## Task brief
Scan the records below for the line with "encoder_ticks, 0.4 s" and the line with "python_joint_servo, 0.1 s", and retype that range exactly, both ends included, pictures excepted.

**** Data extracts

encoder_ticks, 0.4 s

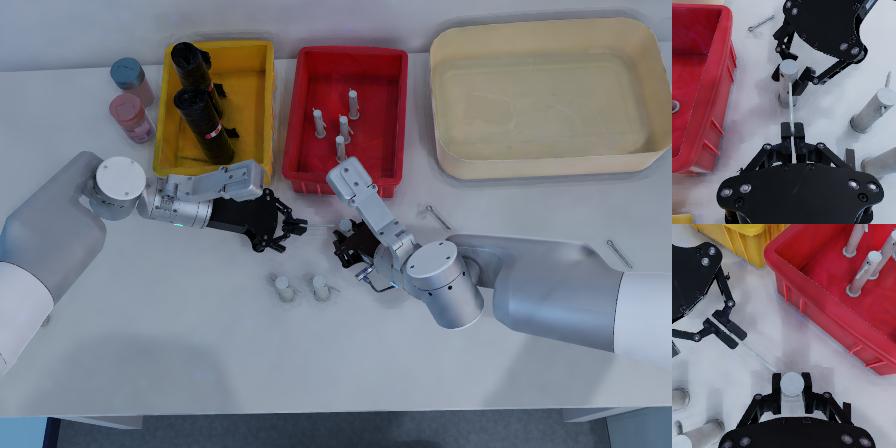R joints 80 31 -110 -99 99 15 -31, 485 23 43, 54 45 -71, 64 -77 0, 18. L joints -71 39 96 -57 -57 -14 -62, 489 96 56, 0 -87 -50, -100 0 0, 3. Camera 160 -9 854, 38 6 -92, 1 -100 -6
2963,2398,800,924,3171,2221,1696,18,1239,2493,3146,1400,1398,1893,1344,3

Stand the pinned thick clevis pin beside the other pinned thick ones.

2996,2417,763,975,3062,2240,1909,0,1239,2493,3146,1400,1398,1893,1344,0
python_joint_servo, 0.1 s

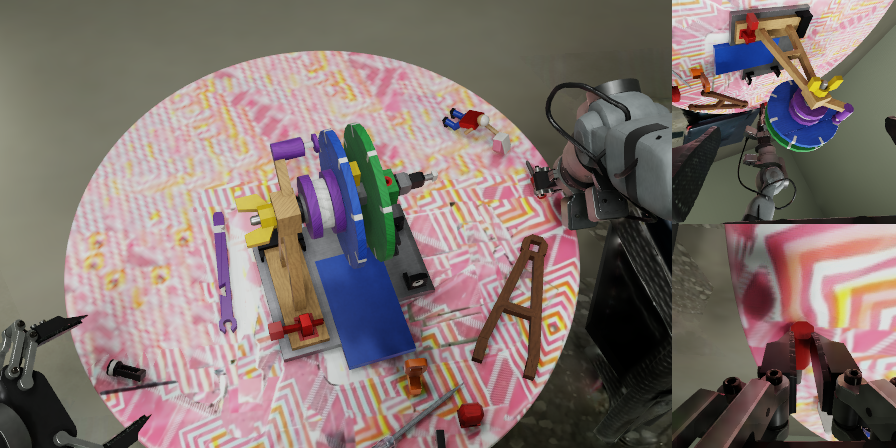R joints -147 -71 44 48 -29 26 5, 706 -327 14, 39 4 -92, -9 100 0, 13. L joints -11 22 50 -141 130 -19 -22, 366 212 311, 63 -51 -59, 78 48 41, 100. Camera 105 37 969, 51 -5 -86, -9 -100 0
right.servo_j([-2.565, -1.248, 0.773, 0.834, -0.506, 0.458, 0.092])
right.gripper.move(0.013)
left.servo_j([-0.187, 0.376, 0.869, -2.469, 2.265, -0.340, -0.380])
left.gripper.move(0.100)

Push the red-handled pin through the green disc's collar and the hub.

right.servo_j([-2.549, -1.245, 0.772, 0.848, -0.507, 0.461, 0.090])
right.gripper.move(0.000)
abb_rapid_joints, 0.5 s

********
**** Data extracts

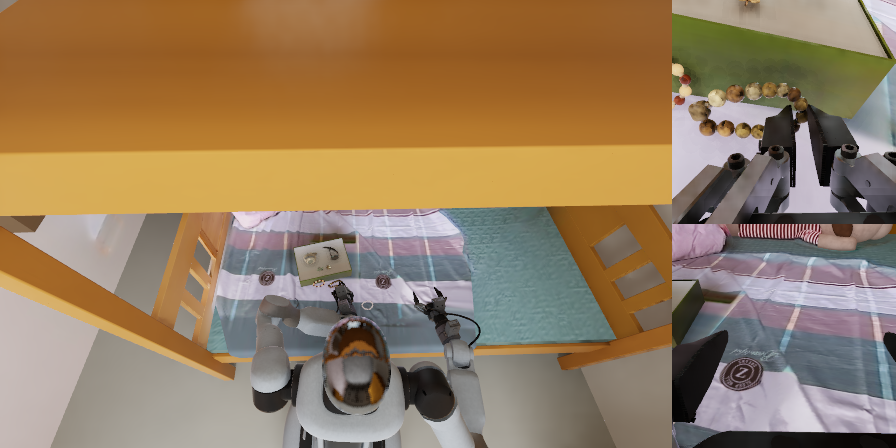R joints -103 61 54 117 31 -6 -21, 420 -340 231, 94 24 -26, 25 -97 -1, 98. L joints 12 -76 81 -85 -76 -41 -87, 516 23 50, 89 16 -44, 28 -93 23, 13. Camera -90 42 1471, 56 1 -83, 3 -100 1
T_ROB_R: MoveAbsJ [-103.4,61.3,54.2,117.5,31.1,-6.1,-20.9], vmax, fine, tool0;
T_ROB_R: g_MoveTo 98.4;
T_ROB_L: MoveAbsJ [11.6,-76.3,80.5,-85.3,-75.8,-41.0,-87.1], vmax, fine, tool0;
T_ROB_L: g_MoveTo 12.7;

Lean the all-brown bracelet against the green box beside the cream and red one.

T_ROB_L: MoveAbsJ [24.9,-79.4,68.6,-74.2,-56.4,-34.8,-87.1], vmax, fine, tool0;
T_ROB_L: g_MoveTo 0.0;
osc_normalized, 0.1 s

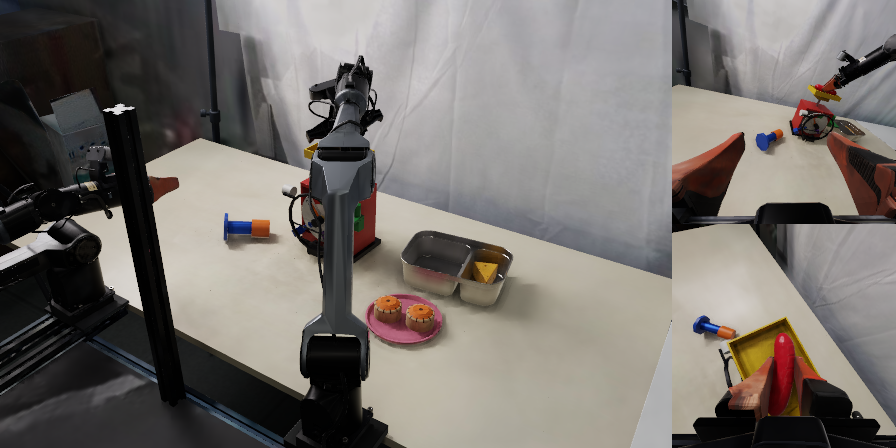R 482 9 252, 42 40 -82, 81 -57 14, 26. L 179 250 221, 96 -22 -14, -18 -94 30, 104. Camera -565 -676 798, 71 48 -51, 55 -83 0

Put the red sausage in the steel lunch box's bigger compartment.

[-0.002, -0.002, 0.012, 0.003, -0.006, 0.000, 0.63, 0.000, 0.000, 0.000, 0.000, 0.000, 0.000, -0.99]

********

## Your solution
encoder_ticks, 0.4 s

R joints 80 31 -110 -99 99 15 -31, 485 23 43, 54 45 -71, 64 -77 0, 18. L joints -71 39 96 -57 -57 -14 -62, 489 96 56, 0 -87 -50, -100 0 0, 3. Camera 160 -9 854, 38 6 -92, 1 -100 -6
2963,2398,800,924,3171,2221,1696,18,1239,2493,3146,1400,1398,1893,1344,3

Stand the pinned thick clevis pin beside the other pinned thick ones.

2996,2417,763,975,3062,2240,1909,0,1239,2493,3146,1400,1398,1893,1344,0
python_joint_servo, 0.1 s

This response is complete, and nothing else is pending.